The sock_queue_rcv_skb() function is used to handle incoming data flow control and is normally used in the form:
sk=my_find_socket(whatever);
if(sock_queue_rcv_skb(sk,skb)==-1)
{
myproto_stats.dropped++;
kfree_skb(skb,FREE_READ);
return;
}
This function uses the socket read queue counters to prevent vast amounts of data from being queued to a socket. After a limit is hit, data is discarded. It is up to the application to read fast enough, or as in TCP, for the protocol to do flow control over the network. TCP actually tells the sending machine to shut up when it can no longer queue data.
On the sending side, sock_alloc_send_skb() handles signal handling, the non-blocking flag and all the semantics of blocking until there is space in the send queue, so that you cannot tie up all of memory with data queued for a slow interface. Many protocol send routines have this function doing almost all the work:
skb=sock_alloc_send_skb(sk,....)
if(skb==NULL)
return -err;
skb->sk=sk;
skb_reserve(skb, headroom);
skb_put(skb,len);
memcpy(skb->data, data, len);
protocol_do_something(skb);
Most of this we have met before.
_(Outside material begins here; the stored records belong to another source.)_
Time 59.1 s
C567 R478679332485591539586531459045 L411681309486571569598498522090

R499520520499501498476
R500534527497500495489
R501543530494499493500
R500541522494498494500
The very important line is skb->sk=sk. The sock_alloc_send_skb() has charged the memory for the buffer to the socket. By setting skb->sk, we tell the kernel that whoever does a kfree_skb() on the buffer should credit the memory for the buffer to the socket. Thus, when a device has sent a buffer and freed it, the user is able to send more.
All Linux network devices follow the same interface, but many functions available in that interface are not needed for all devices. An object-oriented mentality is used, and each device is an object with a series of methods that are filled into a structure. Each method is called with the device itself as the first argument, in order to get around the lack of the C++ concept of this within the C language.
The file drivers/net/skeleton.c contains the skeleton of a network device driver. View or print a copy from a recent kernel and follow along throughout the rest of the article.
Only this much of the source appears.